Financier franco-béninois, président du think tank Terra Nova, éphémère premier ministre du Bénin et candidat malheureux à la présidence de la république dans ce pays, Lionel Zinsou a accepté la sollicitation de TotalEnergies de réaliser une « mission d’évaluation »du volet foncier des projets pétroliers Eacop (East African Crude Oil Pipeline) et Tilenga en Ouganda et Tanzanie : « alors que le processus d’acquisition foncière touche aujourd’hui à sa fin, cette mission évaluera les procédures d’acquisitions mises en œuvre, les conditions de consultation, d’indemnisation et de relocalisation des populations concernées, ainsi que le processus de traitement des griefs »(TotalEnergies, dans Le Monde du 4 janvier[1]). « Il faut que les nouveaux projets n’aient plus les caractères de prédation que certains ont pu avoir par le passé », dit-ildans Libération (5 janvier), « j’ai des garanties d’indépendance, le rapport sera publié dans son intégralité et TotalEnergies s’engage à réagir aux propositions qui seront faites »[2].

Chercheurs spécialistes des questions foncières et minières, consultants expérimentés en évaluation ou dans les enquêtes foncières préalables aux investissements miniers, nous nous interrogeons, tant sur la finalité de cette étude, à un moment – la fin des opérations – où elle ne peut plus influencer les pratiques, que sur ses modalités. Les « nouveaux projets » dont parle Mr Zinsou, qui « ne doivent plus être prédateurs », sont-ils ceux en préparation ou bien aussi ceux qui sont évalués ?
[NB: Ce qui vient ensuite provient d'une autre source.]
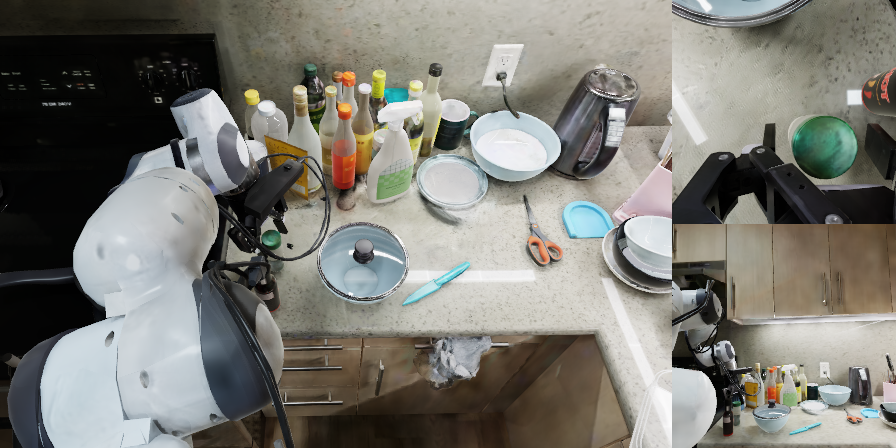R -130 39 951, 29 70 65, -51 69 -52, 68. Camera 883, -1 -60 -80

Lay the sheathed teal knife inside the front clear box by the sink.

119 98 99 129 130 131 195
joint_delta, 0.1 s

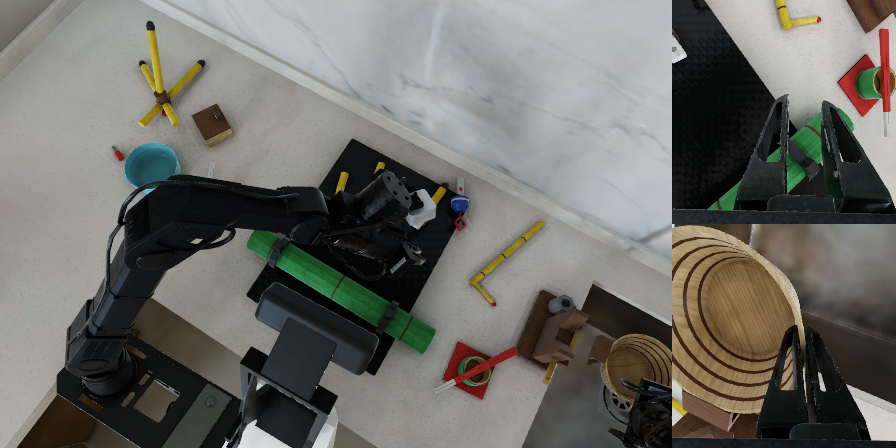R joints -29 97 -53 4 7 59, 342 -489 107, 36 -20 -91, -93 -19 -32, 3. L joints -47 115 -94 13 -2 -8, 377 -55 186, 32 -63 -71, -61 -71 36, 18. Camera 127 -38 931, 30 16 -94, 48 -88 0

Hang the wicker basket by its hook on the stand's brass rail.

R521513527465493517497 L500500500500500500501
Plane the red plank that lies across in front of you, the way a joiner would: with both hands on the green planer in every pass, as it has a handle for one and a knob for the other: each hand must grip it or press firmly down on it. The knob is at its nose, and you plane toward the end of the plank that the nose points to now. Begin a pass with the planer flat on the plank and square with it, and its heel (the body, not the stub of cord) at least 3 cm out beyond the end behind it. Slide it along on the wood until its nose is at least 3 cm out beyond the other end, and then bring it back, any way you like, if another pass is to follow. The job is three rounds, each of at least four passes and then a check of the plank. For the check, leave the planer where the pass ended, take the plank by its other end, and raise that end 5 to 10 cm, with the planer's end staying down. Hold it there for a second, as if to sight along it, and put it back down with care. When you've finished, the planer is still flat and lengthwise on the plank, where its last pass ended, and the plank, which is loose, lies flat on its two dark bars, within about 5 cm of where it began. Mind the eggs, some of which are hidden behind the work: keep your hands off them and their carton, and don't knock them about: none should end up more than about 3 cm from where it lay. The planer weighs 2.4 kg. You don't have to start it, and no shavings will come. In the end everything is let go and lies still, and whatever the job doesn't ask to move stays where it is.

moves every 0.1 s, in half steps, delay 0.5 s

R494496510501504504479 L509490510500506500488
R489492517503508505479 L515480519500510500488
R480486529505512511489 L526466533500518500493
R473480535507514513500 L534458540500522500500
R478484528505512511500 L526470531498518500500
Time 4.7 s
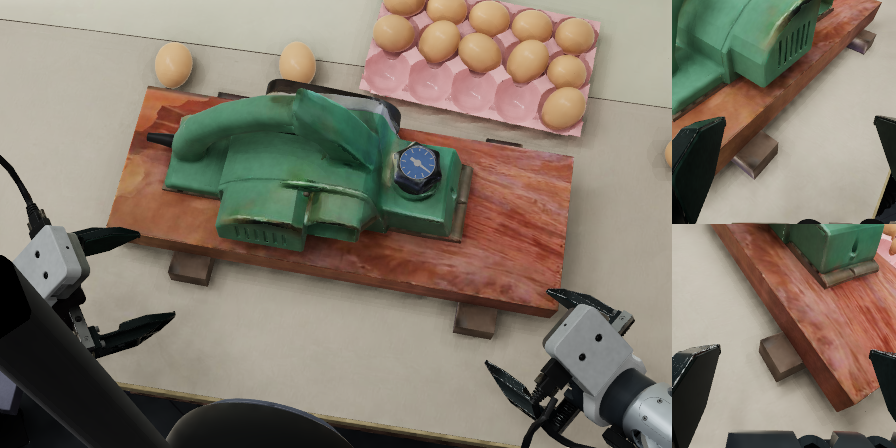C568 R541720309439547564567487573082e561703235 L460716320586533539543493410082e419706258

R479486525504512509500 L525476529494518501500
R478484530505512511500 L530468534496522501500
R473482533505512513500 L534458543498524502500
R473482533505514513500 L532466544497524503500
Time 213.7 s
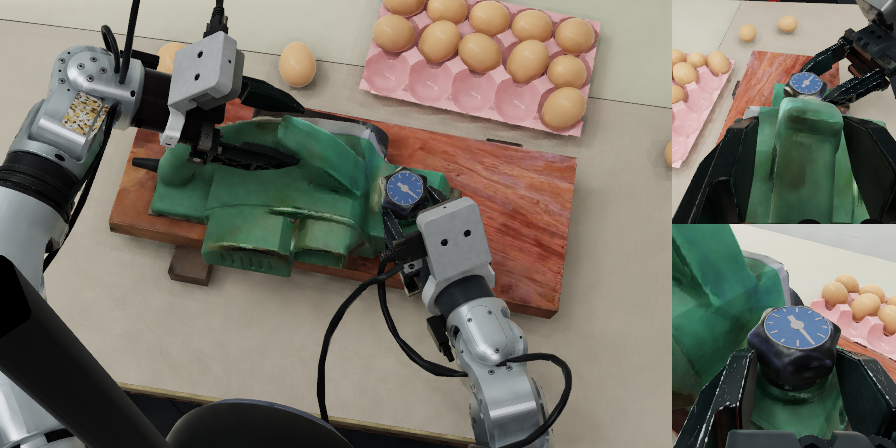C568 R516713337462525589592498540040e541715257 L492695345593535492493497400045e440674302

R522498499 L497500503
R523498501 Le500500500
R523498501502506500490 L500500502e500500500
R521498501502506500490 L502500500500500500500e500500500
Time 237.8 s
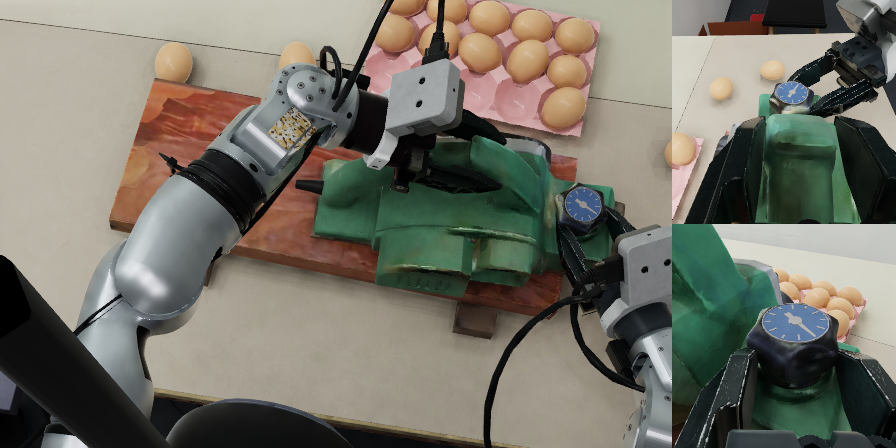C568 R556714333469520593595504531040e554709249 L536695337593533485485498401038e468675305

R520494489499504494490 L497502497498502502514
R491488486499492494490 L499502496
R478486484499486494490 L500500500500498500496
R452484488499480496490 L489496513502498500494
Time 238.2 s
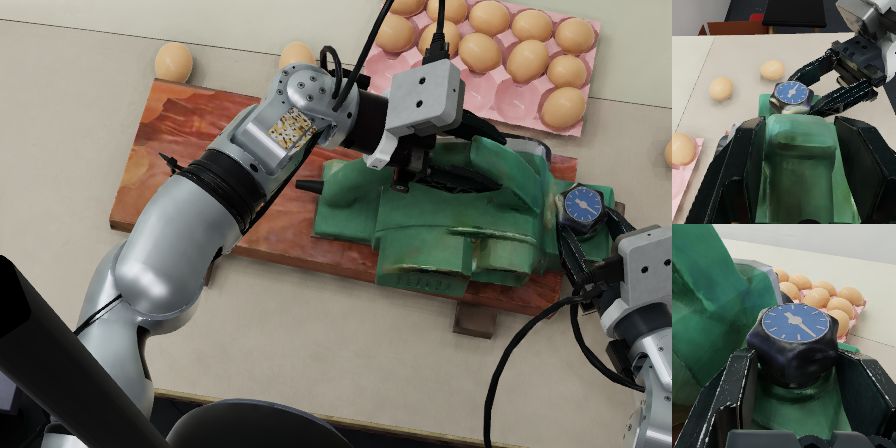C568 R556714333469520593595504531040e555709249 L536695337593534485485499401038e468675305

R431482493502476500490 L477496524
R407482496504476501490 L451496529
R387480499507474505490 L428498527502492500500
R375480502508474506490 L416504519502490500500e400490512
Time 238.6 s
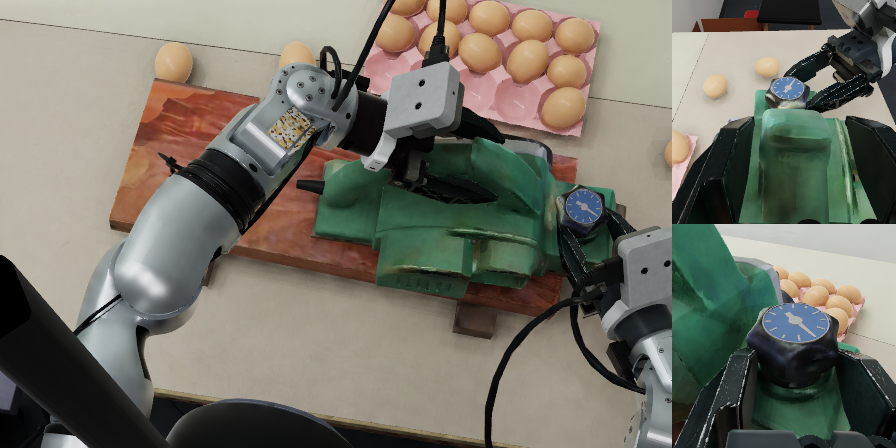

« Violations des droits de l’homme », « actes d’intimidation », « harcèlements judiciaires », « immenses risques et incidences » sur les communautés locales, l’environnement et le climat. Jeudi 15 septembre, réuni en séance plénière, le Parlement européen a voté, par une large majorité, une résolution d’urgence, dénonçant les conséquences de mégaprojets pétroliers en Ouganda et en Tanzanie, et tout particulièrement ceux de la multinationale française TotalEnergies, Tilenga et Eacop »[3]. Après enquêtes de terrain, Human Rights Watch a souligné en juillet 2023 que le mégaprojet pétrolier de TotalEnergies en Ouganda est un « désastre » pour la population, « a dévasté les moyens de subsistance de milliers de personnes » et « contribuera à la crise climatique mondiale »[4]. Le risque que cette mission soit une simple opération de communication de Total Energie est évidemment élevé, à un moment où ces projets sont fortement critiqués pour leur coût écologique (en Ouganda, un oléoduc de 1500 km, chauffé, traversant des aires protégées ; en Tanzanie, des forages dans une aire protégée) et social (la plainte déposée par des ONG reproche « notamment à TotalEnergies d’avoir violé plusieurs droits humains en expropriant 118 000 personnes. Les témoignages recueillis font état d’intimidations pour vendre les terres, de menaces ou encore de délais d’indemnisation pouvant aller jusqu’à plusieurs années »[5]). Le profil de Lionel Zinsou, économiste expérimenté, « personnalité reconnue en matière de développement économique de l’Afrique » comme le dit TotalEnergies, mais sans aucune expérience sur ces sujets, augmente évidemment les doutes.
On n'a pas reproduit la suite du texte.